Models Based on Live Data Connections to SAP Universes and Web Intelligence Documents

You can create models based on Web Intelligence documents. By doing so, you can leverage your BI investment and reuse Web Intelligence dimensions, measures, calculations (variables), …

To make sure you get the right data for your model, and later for your story, we’ve prepared a list of things you should know about document lifecycle, refreshes, and synchronization.

Supported Documents

When creating a model using a Web Intelligence document as a data source, the data and the semantics are retrieved from the document’s cube.

The following documents aren’t supported:
  • Documents created in SAP HANA Online mode
  • Documents that have the Refresh on Open option enabled in Web Intelligence
  • Documents with no measures

Also, make sure that the document you want to use as a data source is stored in a corporate folder and assigned to the category defined by the boe.webi.category.cuid parameter. For more info, please refer to the SAP BusinessObjects Live Data Connect Installation and Security Guide.

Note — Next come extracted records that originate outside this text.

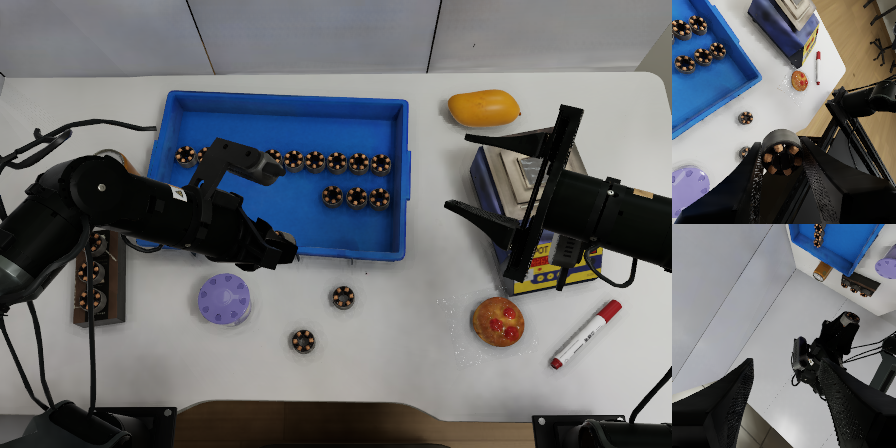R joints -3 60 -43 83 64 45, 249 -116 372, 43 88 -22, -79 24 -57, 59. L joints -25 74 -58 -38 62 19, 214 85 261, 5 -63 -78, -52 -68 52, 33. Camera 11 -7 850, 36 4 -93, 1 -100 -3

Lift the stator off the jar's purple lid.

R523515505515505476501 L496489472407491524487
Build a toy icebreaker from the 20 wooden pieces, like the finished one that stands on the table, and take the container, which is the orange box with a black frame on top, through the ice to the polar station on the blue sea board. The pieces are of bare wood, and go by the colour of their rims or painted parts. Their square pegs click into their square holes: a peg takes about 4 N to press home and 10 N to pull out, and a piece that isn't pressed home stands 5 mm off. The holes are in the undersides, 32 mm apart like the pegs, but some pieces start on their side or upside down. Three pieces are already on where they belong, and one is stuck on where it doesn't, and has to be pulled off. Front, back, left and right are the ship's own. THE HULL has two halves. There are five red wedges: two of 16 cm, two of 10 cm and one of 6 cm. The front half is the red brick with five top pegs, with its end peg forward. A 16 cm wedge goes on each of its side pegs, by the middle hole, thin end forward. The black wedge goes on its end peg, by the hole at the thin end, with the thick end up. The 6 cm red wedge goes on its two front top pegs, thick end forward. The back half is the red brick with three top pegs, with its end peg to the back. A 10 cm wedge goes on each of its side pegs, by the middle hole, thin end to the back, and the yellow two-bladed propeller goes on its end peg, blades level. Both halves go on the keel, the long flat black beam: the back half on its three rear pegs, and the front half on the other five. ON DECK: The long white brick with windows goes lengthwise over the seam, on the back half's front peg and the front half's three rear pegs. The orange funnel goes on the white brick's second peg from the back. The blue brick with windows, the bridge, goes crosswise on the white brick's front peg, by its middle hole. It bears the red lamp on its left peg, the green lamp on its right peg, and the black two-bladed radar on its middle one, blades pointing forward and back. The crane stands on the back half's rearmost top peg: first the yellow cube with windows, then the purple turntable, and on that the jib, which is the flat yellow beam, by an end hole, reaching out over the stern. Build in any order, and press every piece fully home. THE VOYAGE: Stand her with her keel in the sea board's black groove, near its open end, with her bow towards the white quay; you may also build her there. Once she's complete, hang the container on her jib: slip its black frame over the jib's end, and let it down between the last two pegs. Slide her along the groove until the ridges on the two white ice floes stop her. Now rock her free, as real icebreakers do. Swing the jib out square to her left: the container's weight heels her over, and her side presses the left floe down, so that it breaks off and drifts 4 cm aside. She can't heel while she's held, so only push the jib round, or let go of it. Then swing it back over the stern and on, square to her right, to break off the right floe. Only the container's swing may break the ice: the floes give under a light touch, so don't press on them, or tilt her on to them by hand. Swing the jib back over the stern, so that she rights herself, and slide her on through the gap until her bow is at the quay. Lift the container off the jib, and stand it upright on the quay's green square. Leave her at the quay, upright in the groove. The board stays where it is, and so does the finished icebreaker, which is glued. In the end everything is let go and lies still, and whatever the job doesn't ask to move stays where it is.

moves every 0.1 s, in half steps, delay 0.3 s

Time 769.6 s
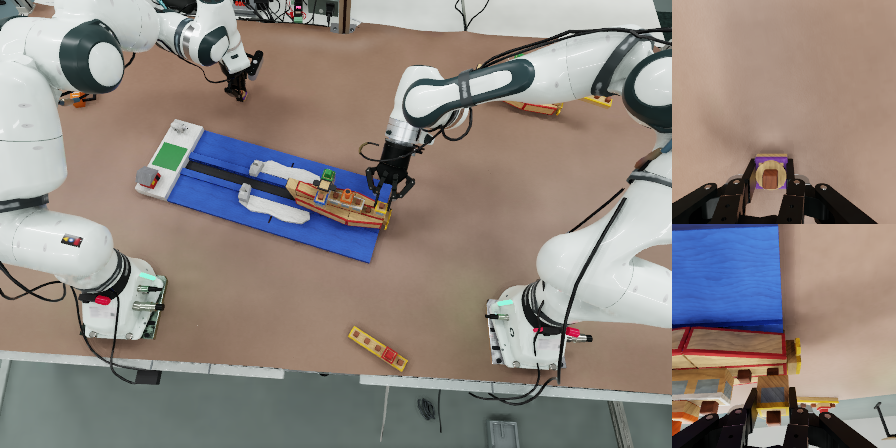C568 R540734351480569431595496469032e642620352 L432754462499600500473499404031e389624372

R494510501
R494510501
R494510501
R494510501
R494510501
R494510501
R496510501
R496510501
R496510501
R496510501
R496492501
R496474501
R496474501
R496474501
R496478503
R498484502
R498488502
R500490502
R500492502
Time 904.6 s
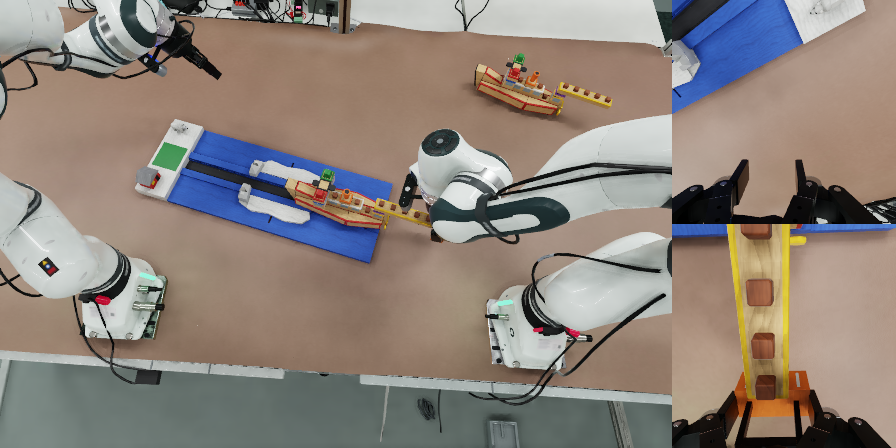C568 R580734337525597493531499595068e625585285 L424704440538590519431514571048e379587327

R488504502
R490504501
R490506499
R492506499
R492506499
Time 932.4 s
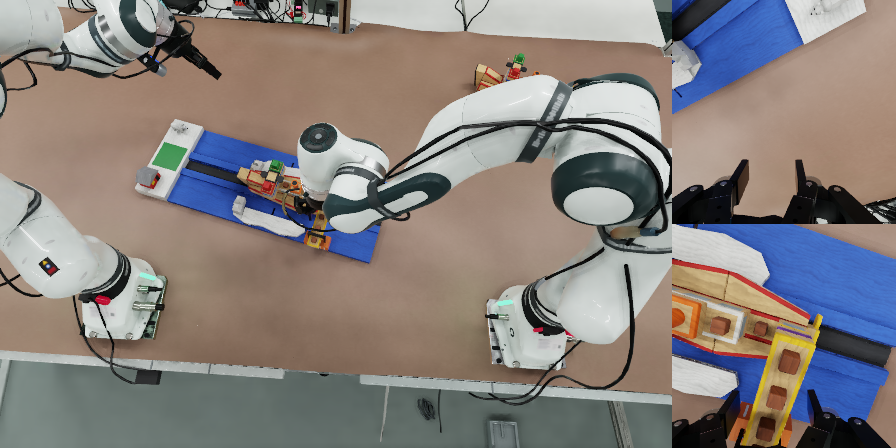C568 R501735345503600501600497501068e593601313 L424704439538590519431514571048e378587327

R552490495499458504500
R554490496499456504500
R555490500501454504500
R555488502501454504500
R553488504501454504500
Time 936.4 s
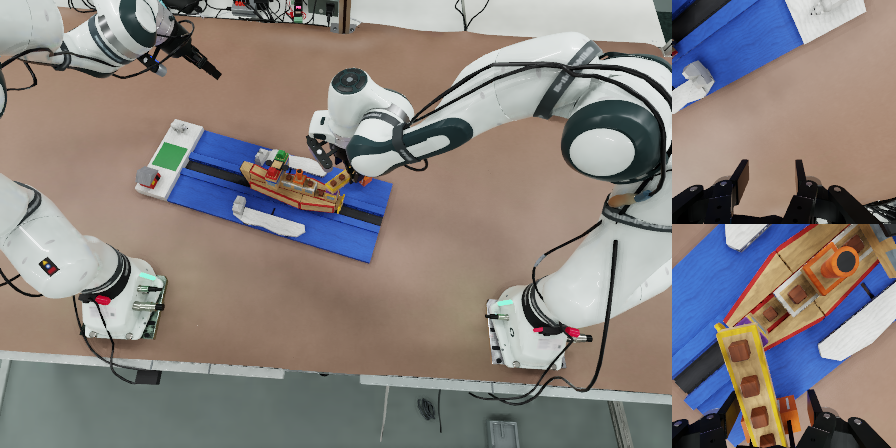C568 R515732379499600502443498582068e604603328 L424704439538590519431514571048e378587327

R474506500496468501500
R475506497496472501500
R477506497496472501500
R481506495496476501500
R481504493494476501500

Also, note that the security defined for the document in Web Intelligence applies in SAP Analytics Cloud, including view-time security.

Supported Universe Features

Refer to the SAP BusinessObjects Live Data Connect Installation and Security Guide to get the full list of universes features supported in SAP Analytics Cloud.

Object Mapping

In the query builder, objects appear as a flat list under the “All Objects” node. They’re listed by type, dimensions or measures. There’s no distinction between dimensions coming straight from a universe, and dimensions that are the result of variable calculations. The same applies to measures.

Existing measures in the Web Intelligence document used as a data source don't require setting local aggregations in SAP Analytics Cloud.

Data Lifecycle

The Web Intelligence document controls the data that is displayed in SAP Analytics Cloud. When you refresh a story, the application fetches the latest instance from the Web Intelligence document. We recommend administrators to schedule regular refreshes to make sure the data stays up to date.

Document Lifecyle

If a Web Intelligence user edits the document and its objects, the SAP Analytics Cloud story displays a warning message on the visualizations that leverage these objects, prompting you to edit the model and the underlying query.

If Web Intelligence are consumed in SAP Analytics Cloud, make sure you don’t delete the document or its objects to avoid breaking the model that relies on the document or its objects.